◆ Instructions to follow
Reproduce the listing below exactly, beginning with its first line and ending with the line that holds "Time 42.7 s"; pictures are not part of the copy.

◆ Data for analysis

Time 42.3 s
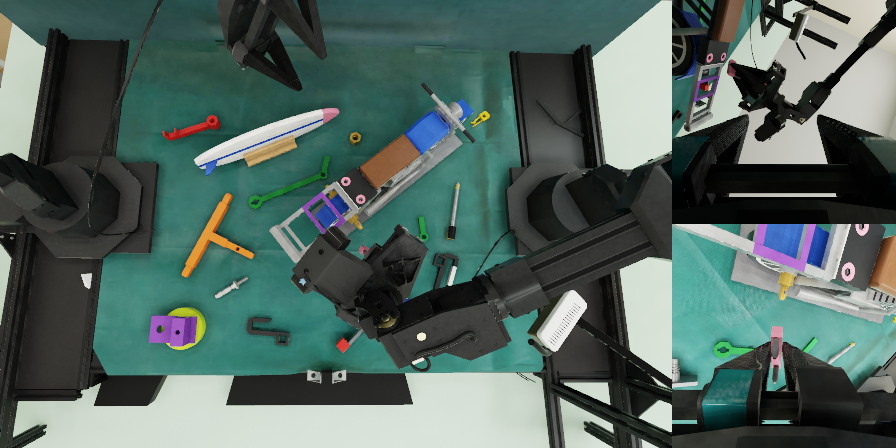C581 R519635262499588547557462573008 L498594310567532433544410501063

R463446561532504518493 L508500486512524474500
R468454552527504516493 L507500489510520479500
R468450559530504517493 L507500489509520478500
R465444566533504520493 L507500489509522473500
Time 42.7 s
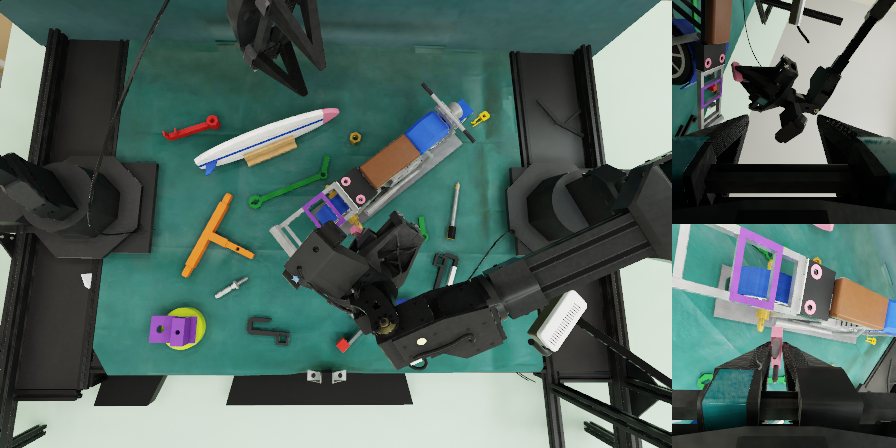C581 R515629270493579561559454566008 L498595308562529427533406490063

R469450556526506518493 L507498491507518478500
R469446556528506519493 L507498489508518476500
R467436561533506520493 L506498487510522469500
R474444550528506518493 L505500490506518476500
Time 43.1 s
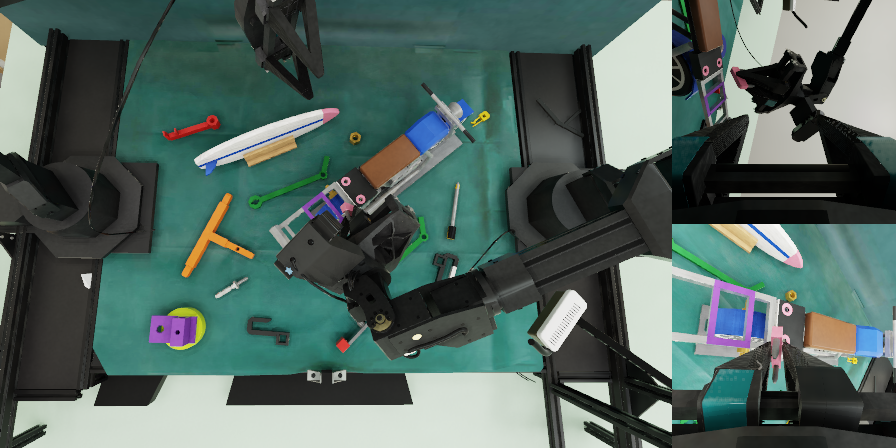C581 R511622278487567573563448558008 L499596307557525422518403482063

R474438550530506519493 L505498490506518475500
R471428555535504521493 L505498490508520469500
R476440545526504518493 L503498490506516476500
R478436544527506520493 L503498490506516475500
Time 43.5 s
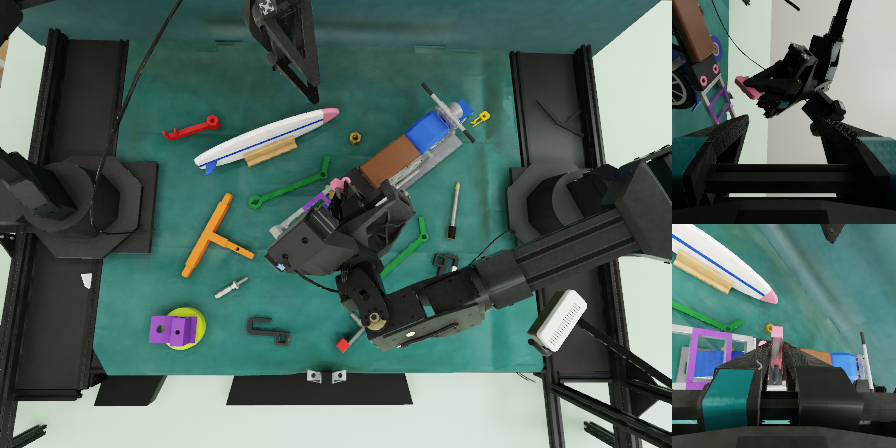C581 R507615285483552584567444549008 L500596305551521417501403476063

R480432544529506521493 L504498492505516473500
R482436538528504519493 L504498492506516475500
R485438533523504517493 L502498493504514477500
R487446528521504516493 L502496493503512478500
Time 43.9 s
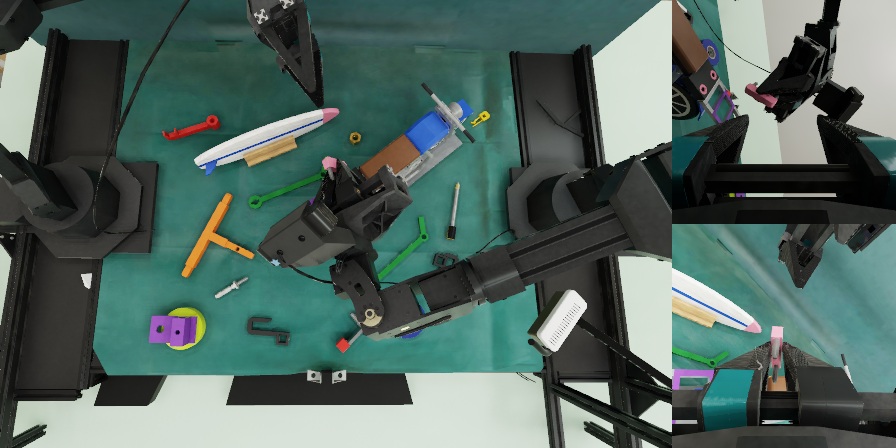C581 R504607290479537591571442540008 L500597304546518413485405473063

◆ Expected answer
Time 42.3 s
C581 R519635262499588547557462573008 L498594310567532433544410501063

R463446561532504518493 L508500486512524474500
R468454552527504516493 L507500489510520479500
R468450559530504517493 L507500489509520478500
R465444566533504520493 L507500489509522473500
Time 42.7 s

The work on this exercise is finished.